In recent posts, I have been focusing on Ebola crisis as a case study about data. The Ebola example provides a good example because so much information is only recently discovered and even more information is missing. As the information emerges in popular news reporting media, there is an opportunity to observe patterns and to identify new areas for improving data collection or interpretation. My focus was to look at the problem from a data perspective instead of a medical perspective.
Recently, I encountered an article on LinkedIn that described the challenges hospitals encounter in order to handle contagious diseases, where the biggest fear is an influenza outbreak. Of the many messages in this article, there is one that I want to focus on, and that is the prospect of seeking alternatives to hospitals for treating highly contagious diseases. He makes a good point that the biggest bottleneck for handing contagious epidemics may be the housekeeping that have to follow very rigorous procedures to prepare a room for a new patient. Another point is that even in the case of influenza, the immunization shots may only be 50% effective so that half of the hospital staff treating such patients may contract the illness. If the disease is as dangerous as the flu of 1918-1919 (unfairly named Spanish flu) that killed a significant number of patients who were previously very healthy, work in the hospital can become a dangerous occupation.
In this article, he suggests that a better alternative would be to keep the sick out of the hospitals and treat them at home in particular.
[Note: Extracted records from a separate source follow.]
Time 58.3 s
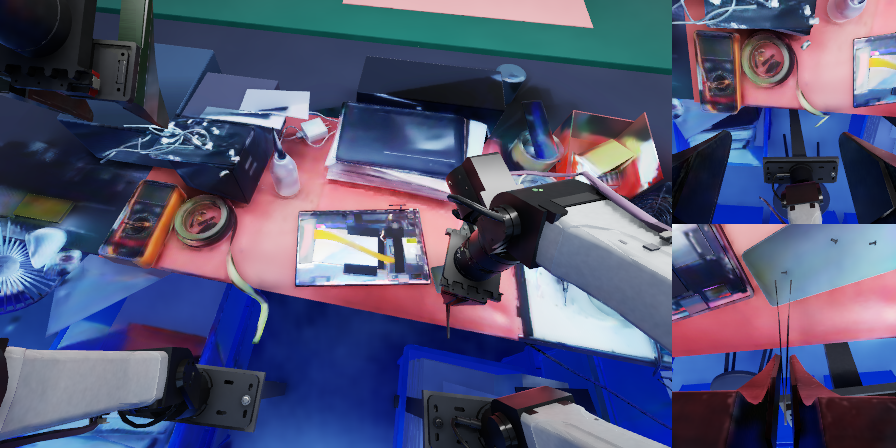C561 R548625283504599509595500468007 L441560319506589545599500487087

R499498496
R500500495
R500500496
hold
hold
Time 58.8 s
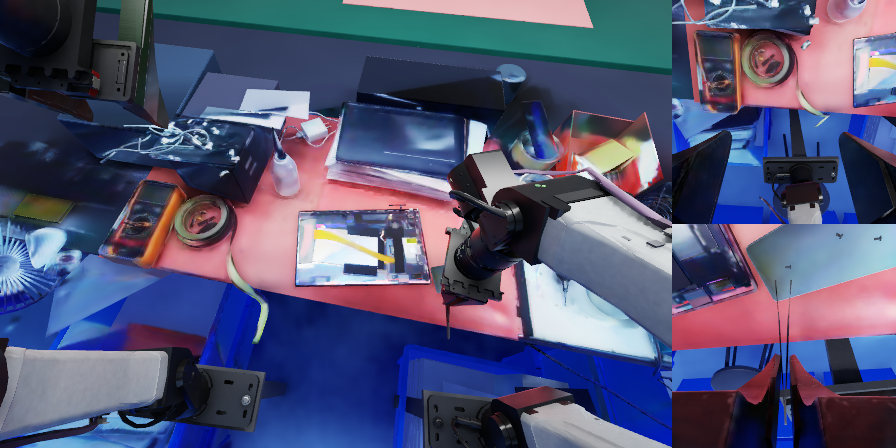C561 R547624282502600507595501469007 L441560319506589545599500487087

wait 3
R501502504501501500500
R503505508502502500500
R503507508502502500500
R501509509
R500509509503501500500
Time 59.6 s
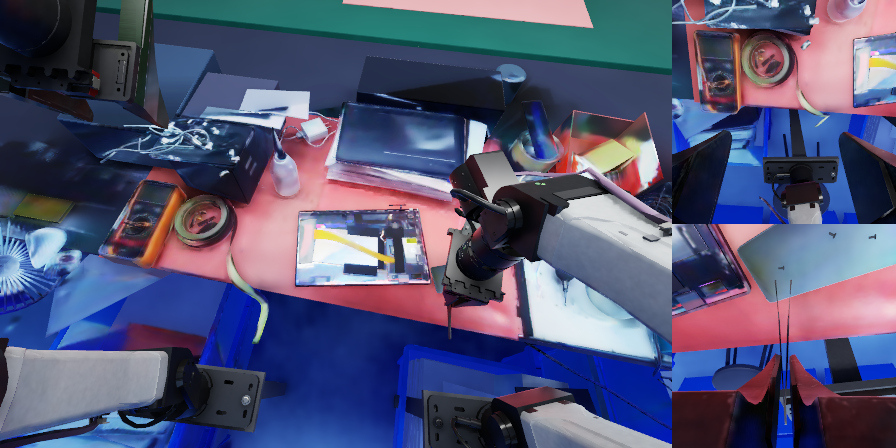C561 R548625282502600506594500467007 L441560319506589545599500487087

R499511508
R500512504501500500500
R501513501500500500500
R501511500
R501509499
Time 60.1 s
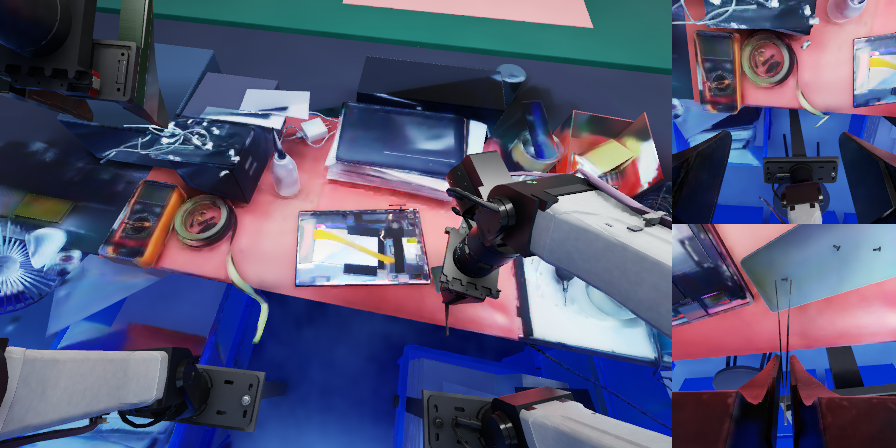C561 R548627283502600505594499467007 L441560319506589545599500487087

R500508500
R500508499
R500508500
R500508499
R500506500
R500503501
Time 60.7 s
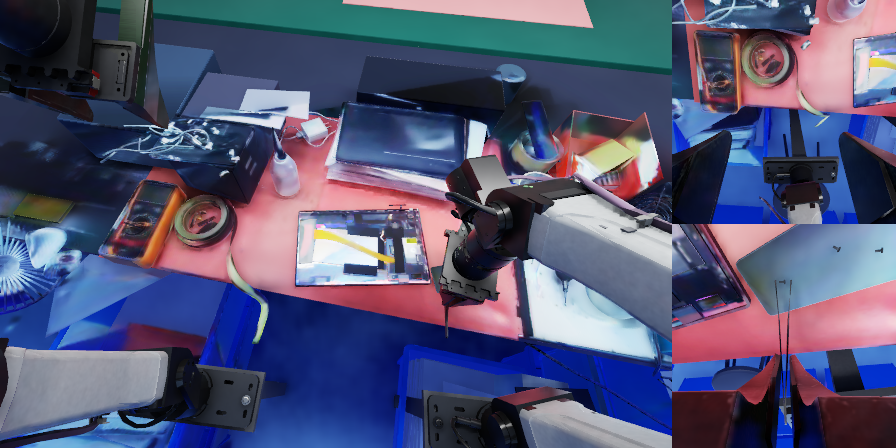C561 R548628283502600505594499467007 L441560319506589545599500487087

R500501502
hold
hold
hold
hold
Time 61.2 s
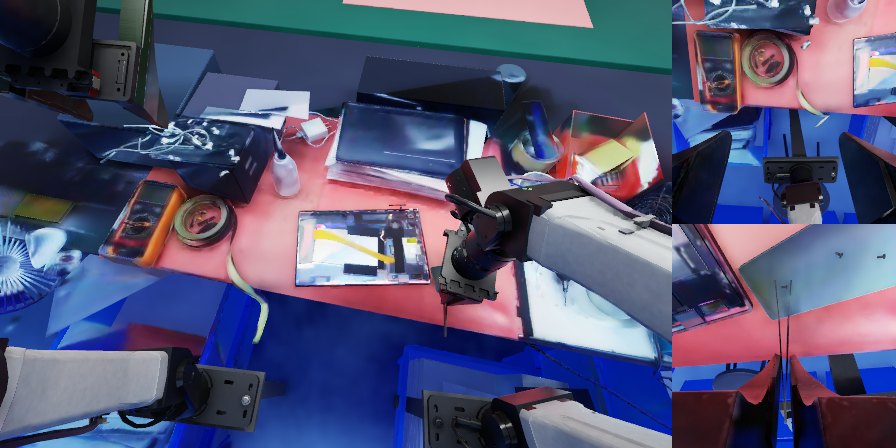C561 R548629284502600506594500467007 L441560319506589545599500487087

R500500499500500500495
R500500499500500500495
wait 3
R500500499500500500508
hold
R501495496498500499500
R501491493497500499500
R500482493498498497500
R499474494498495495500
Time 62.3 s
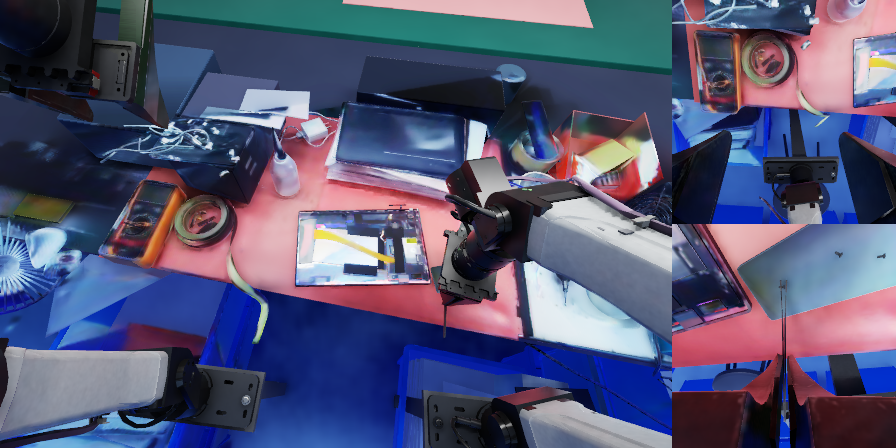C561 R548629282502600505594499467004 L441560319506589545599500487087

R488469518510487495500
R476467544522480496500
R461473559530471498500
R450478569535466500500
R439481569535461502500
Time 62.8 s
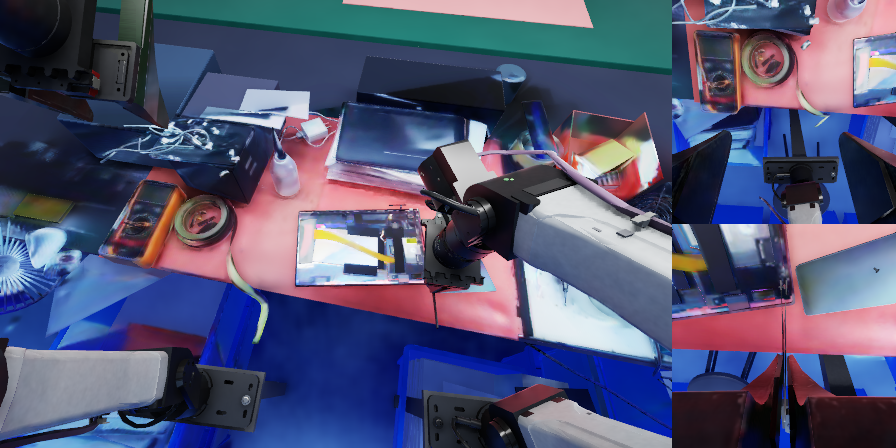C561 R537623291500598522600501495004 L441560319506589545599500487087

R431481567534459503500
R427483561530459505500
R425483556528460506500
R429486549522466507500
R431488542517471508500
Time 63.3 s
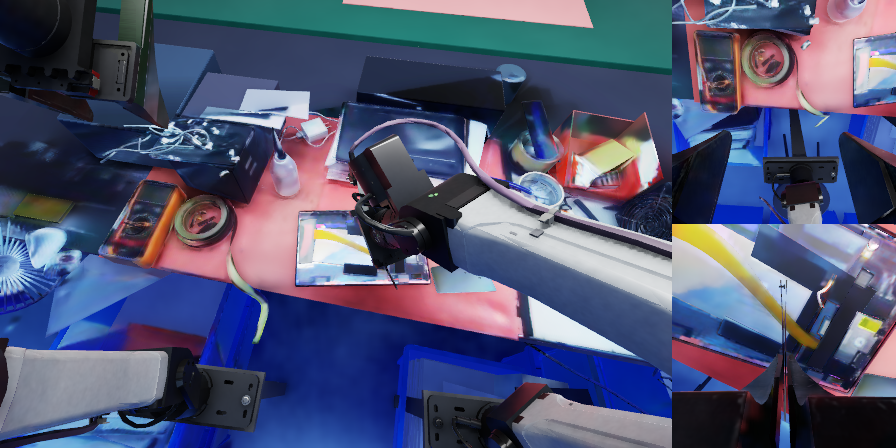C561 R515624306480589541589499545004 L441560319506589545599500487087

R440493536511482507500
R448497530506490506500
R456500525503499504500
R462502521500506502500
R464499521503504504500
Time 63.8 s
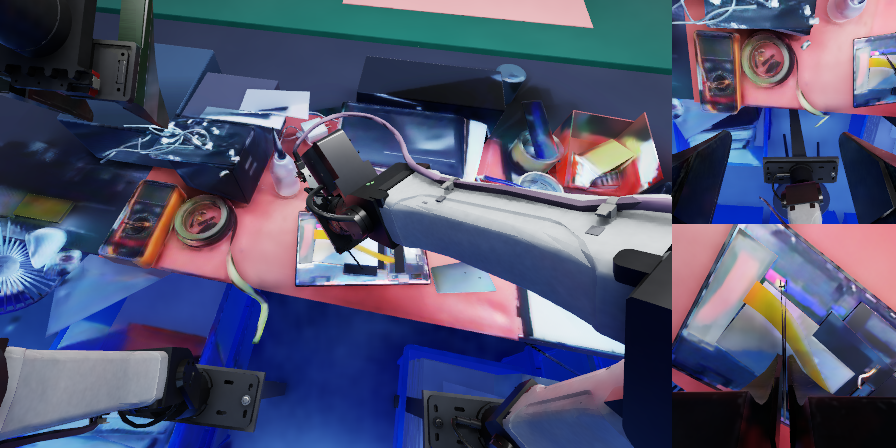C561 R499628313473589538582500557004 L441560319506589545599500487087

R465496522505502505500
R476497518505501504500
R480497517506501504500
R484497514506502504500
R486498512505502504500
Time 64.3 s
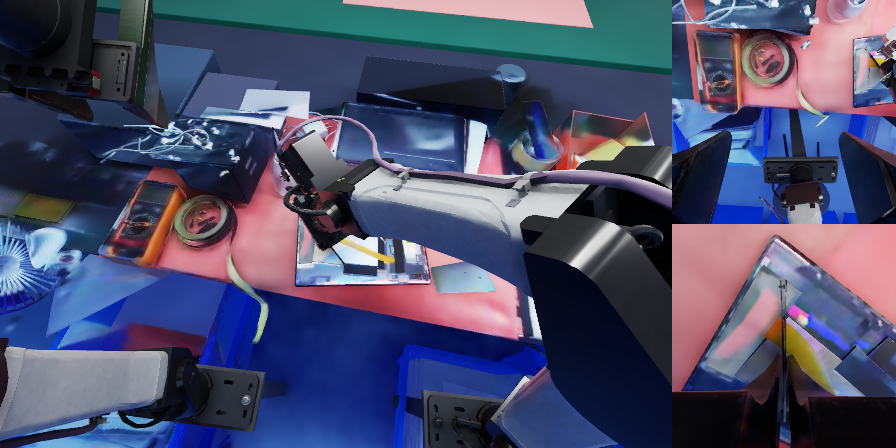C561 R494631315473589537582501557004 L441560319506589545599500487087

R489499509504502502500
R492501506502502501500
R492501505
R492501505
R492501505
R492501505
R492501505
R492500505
He alludes to the quote “A Hospital is no place to be sick.” by Samuel Goldwyn, but applies it to the specific case of contagious diseases. The hospitals are best suited for treatable conditions like cancers, heart attacks, or strokes, and for addressing traumas. These conditions have specific remedies that can be optimized in the hospital setting. Also, these are not contagious although there is a need to protect from spreading coincidental diseases that these patients may have.
In contrast, contagious diseases like the flu and Ebola (that initially presents itself with flu symptoms), there really is no cure for the disease outside of managing the disease such as maintaining hydration while the body eventually cures itself. The hospital really offers nothing more than isolation and comfort for patients, where these objectives are nearly as effectively available by keeping the patients in their homes. We could effectively treat contagious diseases by building an infrastructure to make the home the first choice for treating flu symptoms.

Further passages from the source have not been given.